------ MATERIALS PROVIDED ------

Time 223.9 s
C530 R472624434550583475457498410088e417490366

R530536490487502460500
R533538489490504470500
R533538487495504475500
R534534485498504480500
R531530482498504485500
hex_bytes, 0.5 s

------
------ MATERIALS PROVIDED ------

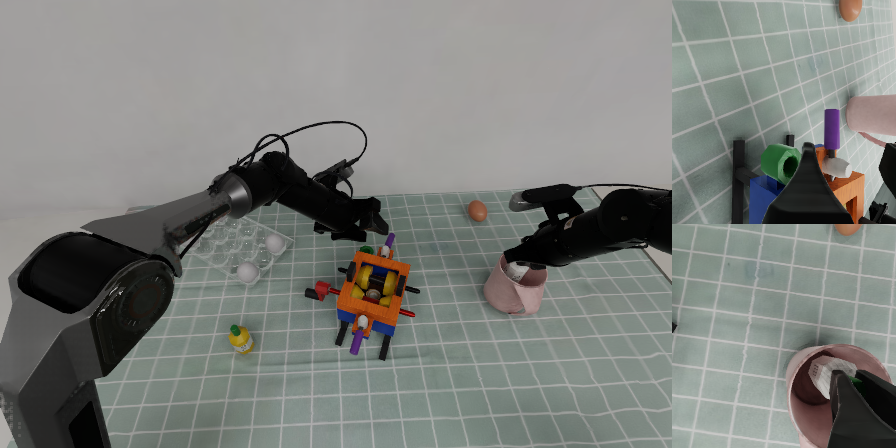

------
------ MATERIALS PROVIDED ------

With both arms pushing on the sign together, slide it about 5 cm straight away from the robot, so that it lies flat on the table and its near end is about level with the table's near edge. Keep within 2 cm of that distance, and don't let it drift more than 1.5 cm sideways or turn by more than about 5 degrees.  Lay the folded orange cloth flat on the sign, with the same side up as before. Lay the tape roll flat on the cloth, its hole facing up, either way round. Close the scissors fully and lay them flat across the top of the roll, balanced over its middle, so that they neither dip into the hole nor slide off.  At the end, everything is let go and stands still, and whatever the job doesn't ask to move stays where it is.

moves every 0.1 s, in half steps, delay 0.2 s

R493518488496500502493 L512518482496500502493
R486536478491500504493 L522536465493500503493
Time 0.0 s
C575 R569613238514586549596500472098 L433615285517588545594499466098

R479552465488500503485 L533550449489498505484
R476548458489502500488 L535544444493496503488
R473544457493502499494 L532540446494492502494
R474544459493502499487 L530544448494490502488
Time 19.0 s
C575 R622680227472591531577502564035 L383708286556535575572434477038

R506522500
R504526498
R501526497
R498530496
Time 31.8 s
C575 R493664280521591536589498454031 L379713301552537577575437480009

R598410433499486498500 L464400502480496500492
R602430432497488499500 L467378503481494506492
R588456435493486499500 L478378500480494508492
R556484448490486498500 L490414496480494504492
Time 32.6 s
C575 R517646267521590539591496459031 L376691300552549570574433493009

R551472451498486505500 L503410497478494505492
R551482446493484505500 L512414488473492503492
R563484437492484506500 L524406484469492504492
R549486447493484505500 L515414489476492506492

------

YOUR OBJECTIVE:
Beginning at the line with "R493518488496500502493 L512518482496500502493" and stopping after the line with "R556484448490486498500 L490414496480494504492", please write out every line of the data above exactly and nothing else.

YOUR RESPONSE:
R493518488496500502493 L512518482496500502493
R486536478491500504493 L522536465493500503493
Time 0.0 s
C575 R569613238514586549596500472098 L433615285517588545594499466098

R479552465488500503485 L533550449489498505484
R476548458489502500488 L535544444493496503488
R473544457493502499494 L532540446494492502494
R474544459493502499487 L530544448494490502488
Time 19.0 s
C575 R622680227472591531577502564035 L383708286556535575572434477038

R506522500
R504526498
R501526497
R498530496
Time 31.8 s
C575 R493664280521591536589498454031 L379713301552537577575437480009

R598410433499486498500 L464400502480496500492
R602430432497488499500 L467378503481494506492
R588456435493486499500 L478378500480494508492
R556484448490486498500 L490414496480494504492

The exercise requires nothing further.